ManpowerGroup is a global workforce-solutions provider operating in ~75 countries through its Manpower, Experis and Talent Solutions brands, offering contingent staffing, permanent recruitment, RPO/MSP, outplacement and upskilling via its PowerSuite HR technology. The business is highly branch- and franchise-driven, places hundreds of thousands of workers daily, and is cyclical and working-capital intensive (DSO in the low‑50s). Recent filings show revenues weakened (2024 services revenue down ~5.6%), gross-margin compression and a portfolio shift toward higher-value outsourcing and digital offerings, while 2024 cost actions improved operating profit even as Q2 2025 reflected impairments and restructuring-driven losses.

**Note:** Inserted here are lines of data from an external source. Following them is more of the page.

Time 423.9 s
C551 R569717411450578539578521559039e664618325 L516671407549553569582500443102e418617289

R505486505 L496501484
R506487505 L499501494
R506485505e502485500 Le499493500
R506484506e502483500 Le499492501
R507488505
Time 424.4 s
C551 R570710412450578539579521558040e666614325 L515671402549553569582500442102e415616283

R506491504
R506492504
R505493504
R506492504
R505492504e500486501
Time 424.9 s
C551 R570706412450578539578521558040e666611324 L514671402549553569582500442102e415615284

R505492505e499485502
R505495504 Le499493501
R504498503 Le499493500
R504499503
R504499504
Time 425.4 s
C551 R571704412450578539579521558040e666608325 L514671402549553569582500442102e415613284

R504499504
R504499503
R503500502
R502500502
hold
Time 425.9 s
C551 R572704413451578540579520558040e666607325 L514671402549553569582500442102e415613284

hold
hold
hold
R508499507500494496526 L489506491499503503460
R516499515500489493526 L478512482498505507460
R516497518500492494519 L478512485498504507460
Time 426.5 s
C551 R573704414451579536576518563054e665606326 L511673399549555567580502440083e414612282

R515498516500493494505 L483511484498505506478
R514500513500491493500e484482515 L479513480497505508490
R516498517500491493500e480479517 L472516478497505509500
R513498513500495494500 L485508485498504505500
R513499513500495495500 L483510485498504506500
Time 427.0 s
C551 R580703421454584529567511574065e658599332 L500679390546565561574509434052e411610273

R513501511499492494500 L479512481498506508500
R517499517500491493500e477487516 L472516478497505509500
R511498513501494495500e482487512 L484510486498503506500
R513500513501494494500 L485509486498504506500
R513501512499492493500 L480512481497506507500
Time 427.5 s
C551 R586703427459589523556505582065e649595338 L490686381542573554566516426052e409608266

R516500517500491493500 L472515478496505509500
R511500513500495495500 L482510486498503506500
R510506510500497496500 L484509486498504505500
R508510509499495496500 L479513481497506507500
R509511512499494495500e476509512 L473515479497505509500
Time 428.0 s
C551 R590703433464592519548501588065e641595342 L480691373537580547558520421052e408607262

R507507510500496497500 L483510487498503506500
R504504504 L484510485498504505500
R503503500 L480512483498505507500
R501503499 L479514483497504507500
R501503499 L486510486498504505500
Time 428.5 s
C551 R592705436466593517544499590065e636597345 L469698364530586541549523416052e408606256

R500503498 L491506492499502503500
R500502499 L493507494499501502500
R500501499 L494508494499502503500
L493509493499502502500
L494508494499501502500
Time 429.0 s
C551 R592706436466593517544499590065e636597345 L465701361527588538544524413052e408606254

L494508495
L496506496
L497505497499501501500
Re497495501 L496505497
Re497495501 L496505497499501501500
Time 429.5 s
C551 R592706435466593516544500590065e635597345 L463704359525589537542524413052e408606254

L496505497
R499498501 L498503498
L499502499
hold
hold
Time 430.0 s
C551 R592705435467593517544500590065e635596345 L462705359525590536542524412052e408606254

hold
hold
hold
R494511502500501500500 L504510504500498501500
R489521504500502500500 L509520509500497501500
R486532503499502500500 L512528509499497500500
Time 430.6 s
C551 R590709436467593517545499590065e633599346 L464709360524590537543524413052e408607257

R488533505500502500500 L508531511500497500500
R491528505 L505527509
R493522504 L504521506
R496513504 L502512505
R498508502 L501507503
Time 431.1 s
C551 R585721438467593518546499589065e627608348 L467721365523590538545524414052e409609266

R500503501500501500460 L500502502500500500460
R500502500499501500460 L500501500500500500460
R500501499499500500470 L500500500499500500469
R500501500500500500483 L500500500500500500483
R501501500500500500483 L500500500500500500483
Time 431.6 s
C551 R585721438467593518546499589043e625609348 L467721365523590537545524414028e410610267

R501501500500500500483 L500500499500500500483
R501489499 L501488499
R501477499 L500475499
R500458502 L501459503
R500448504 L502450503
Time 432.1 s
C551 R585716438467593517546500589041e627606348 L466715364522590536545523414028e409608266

Given the company’s model and recent results, incentive pay is likely weighted toward short‑term performance metrics tied to revenue/gross profit from staffing and higher‑margin outsourcing (Experis, RPO/MSP) and to cost‑control outcomes (restructuring targets, S&A reductions). Long‑term awards for senior management are expected to emphasize cash‑flow and balance‑sheet metrics (free cash flow, Net Debt/EBITDA, covenant headroom) and strategic goals such as growth of digital products (PowerSuite), client retention, and global expansion into high-growth APAC/Latin markets. Typical staffing‑industry elements — placement commissions, bonuses for permanent recruitment, and equity grants that vest on multi‑year performance — will coexist with downside protections tied to legal/regulatory exposures and goodwill/impairment risk noted in the filings. The company’s active share repurchases and regular dividends also create opportunity and pressure to align equity comp with absolute and relative TSR.
Insider trading activity should be watched for timing around cyclical inflection points (quarterly results, regional demand shifts) and material events (impairments, restructurings, large client wins/losses, refinancing of euro notes due 2026/27). Working‑capital swings (DSO extended to the mid‑50s, large receivables) and the seasonal Q2 peak in cash needs increase the chance that insiders trade around liquidity or covenant updates; buybacks and dividends ($140.9M repurchases, $145.8M dividends in 2024) also provide liquidity windows for insider sales. Regulatory and disclosure constraints (SEC Section 16 reporting, blackout periods, Rule 10b5‑1 plans) apply broadly, while local employment laws and franchise/branch structures can give regional managers early visibility into demand — a potential driver of staggered, geography‑timed insider transactions.